Отзыв: Книга "Госпожа Бовари" - Гюстав Флобер - Жить – значит, отрицать
Достоинства: Великолепие литературного стиля, поражающего детальностью описываемых событий; безупречно переданный портрет эпохи, и в то же время независимость сюжета от каких-либо рамок.
Недостатки: Удушливый пессимизм весьма немилосерден к читательскому сознанию; доходящая до чрезмерности непривлекательность всех без исключения персонажей.
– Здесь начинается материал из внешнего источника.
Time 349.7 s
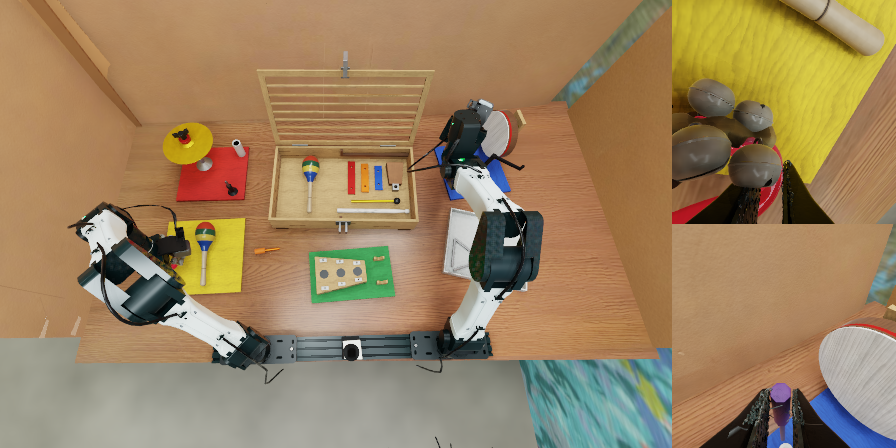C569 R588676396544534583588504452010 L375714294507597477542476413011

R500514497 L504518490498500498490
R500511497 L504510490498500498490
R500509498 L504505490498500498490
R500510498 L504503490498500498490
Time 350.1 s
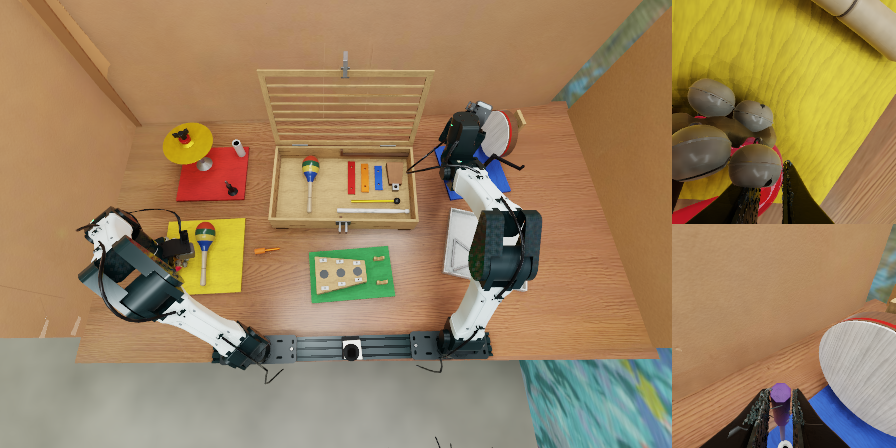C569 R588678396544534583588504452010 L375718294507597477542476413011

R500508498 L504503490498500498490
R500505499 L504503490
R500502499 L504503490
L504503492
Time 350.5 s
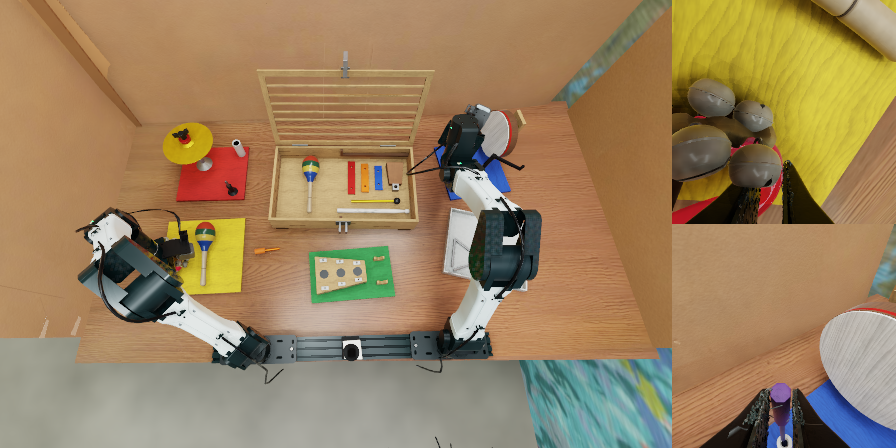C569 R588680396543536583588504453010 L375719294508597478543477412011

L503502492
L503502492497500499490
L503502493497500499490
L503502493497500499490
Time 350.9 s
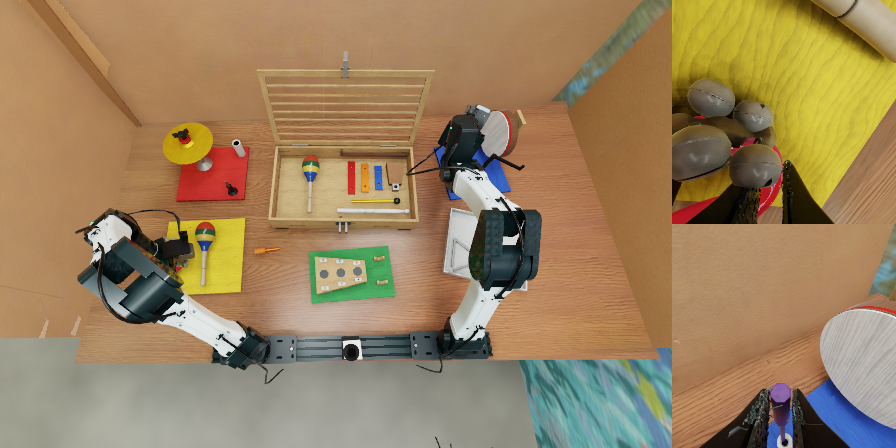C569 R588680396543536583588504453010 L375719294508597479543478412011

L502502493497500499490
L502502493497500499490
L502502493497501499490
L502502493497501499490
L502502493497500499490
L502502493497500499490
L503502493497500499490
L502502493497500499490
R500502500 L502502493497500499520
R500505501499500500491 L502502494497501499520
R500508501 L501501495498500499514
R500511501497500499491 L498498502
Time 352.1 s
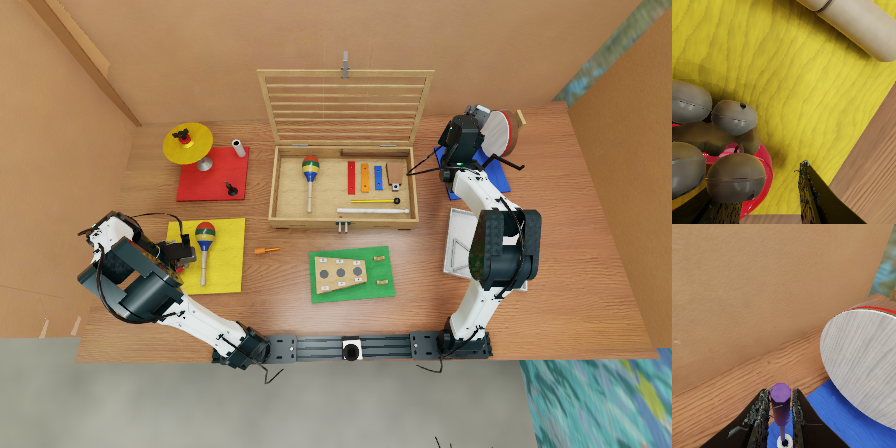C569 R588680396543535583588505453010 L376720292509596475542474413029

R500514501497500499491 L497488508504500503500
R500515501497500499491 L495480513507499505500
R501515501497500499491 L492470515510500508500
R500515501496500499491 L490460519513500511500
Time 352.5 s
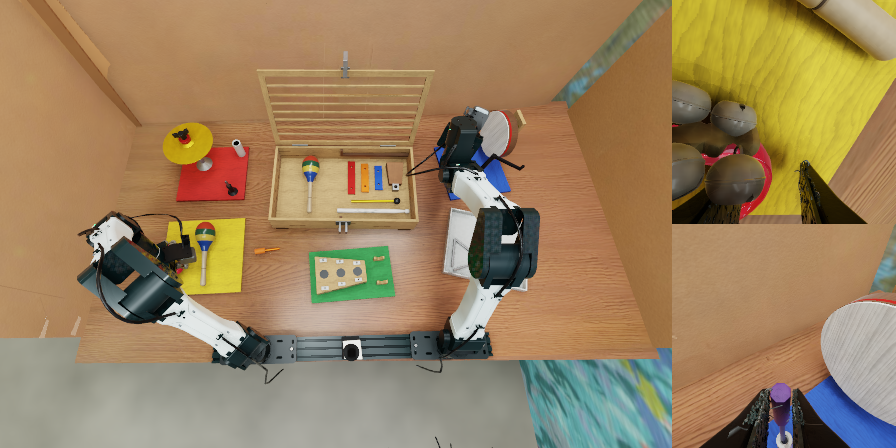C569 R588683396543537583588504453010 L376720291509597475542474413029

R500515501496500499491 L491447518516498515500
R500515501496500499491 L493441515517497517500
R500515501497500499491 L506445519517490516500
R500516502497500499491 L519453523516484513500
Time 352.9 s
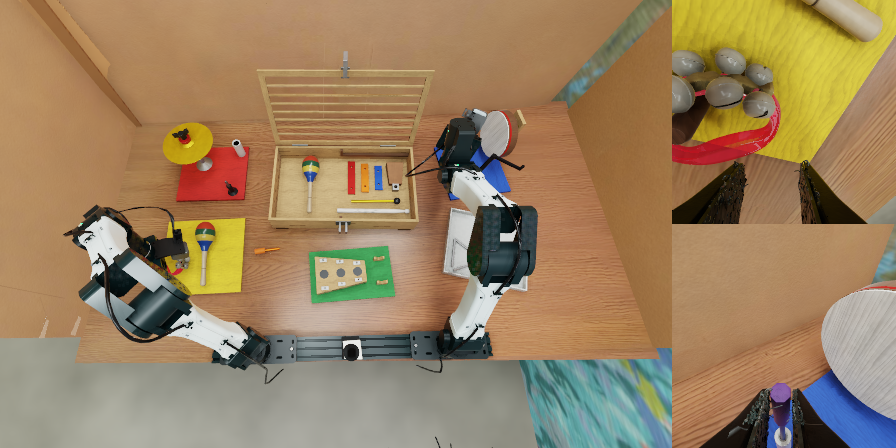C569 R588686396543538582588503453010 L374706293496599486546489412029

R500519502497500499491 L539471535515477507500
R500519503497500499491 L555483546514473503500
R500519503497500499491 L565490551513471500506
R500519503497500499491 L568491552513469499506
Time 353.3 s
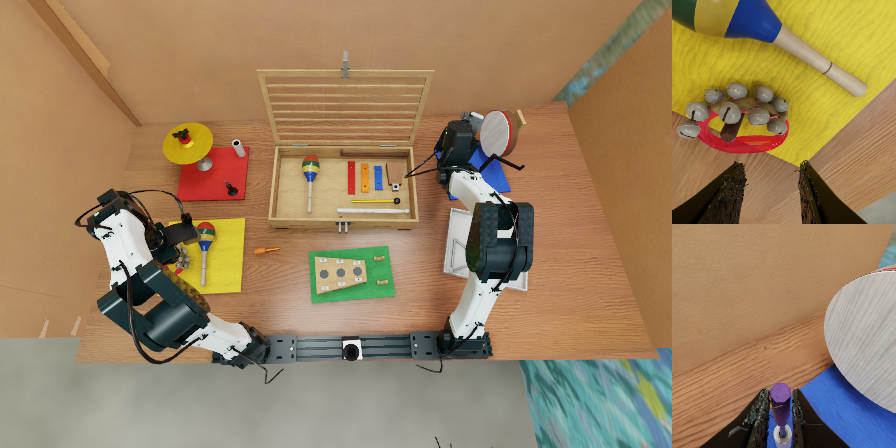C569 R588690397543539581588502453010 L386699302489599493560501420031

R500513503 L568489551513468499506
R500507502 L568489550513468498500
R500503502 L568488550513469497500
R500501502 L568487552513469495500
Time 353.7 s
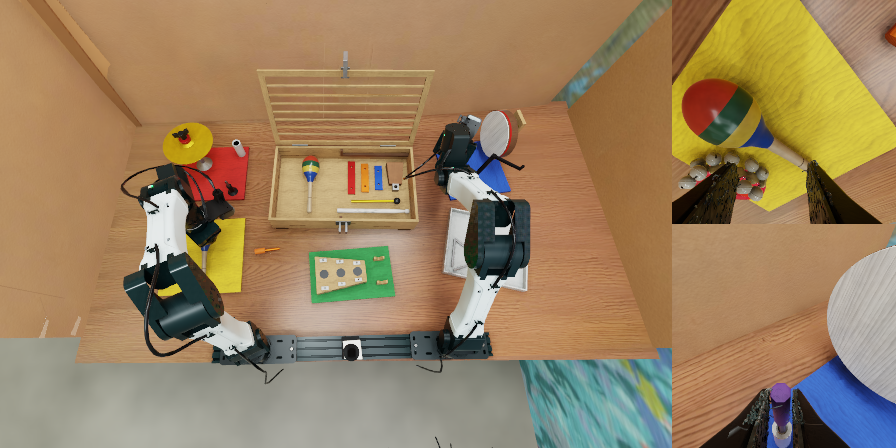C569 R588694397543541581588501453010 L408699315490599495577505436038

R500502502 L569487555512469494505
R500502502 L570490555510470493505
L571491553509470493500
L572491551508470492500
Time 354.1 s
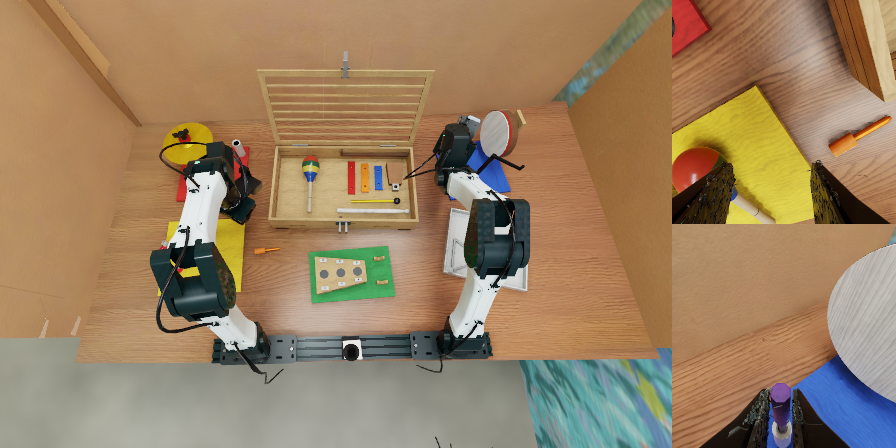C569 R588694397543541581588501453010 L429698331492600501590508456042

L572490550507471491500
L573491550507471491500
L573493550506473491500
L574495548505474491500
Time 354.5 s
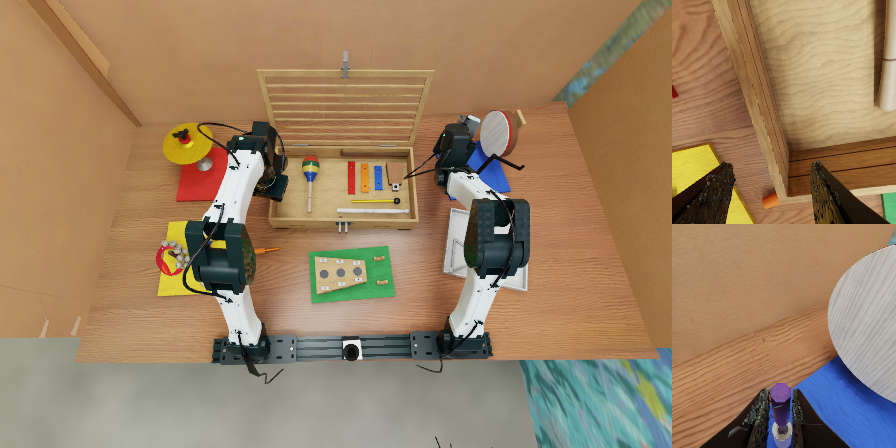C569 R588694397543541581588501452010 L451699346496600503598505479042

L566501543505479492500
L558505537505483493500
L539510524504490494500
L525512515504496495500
Парадоксальное создание природы, наречённое человеком, поверит во что угодно, будь на то желание и открытость, а ещё – талант рассказчика. Люди не рождаются верующими, но так складываются обстоятельства, происходят события и совершаются поступки, что за вчерашней пустотой сегодня проступает смысл, а завтра захватывает сознание, и вымысел становится правдивее и нагляднее фактов. «Объективным романом» Гюстав Флобер узаконил пессимизм как самопровозглашённую религию. Неверие французского писателя оформлялось и прирастало тысячей связей, искусно протянутых через книгу, в течение пяти лет, но рисковало бы так и сгинуть в недрах сознания, не приди на выручку бурление публики, разглядевшей в отталкивающих типажах конкретные воплощения. Флобер достучался до сердец, а на покровительство высших сил не рассчитывал, поскольку ни в какую судьбу не верил так же, как не признавал победу прекраснодушных грёз в противостоянии с суровым крестьянским бытом.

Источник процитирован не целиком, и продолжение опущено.